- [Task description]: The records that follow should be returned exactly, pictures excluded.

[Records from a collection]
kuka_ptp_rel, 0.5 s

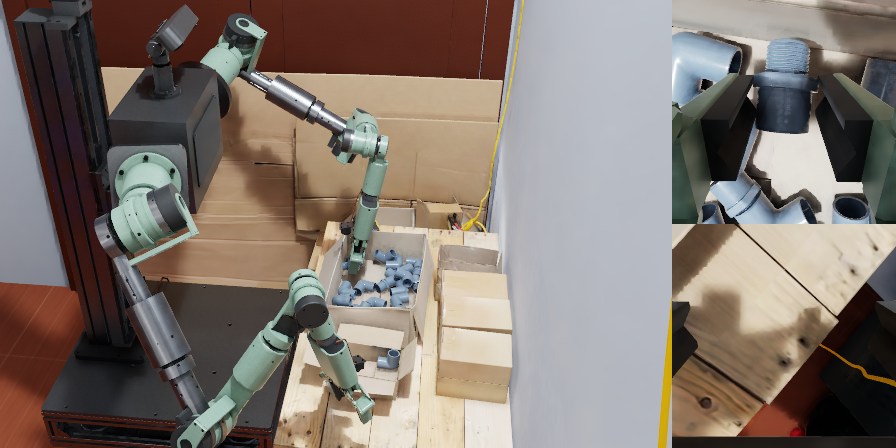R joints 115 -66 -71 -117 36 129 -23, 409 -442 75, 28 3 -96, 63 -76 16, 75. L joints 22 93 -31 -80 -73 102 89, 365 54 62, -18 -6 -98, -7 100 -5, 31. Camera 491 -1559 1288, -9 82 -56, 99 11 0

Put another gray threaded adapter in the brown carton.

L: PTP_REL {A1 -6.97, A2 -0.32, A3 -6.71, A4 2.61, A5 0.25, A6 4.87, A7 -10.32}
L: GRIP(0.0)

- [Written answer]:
kuka_ptp_rel, 0.5 s

R joints 115 -66 -71 -117 36 129 -23, 409 -442 75, 28 3 -96, 63 -76 16, 75. L joints 22 93 -31 -80 -73 102 89, 365 54 62, -18 -6 -98, -7 100 -5, 31. Camera 491 -1559 1288, -9 82 -56, 99 11 0

Put another gray threaded adapter in the brown carton.

L: PTP_REL {A1 -6.97, A2 -0.32, A3 -6.71, A4 2.61, A5 0.25, A6 4.87, A7 -10.32}
L: GRIP(0.0)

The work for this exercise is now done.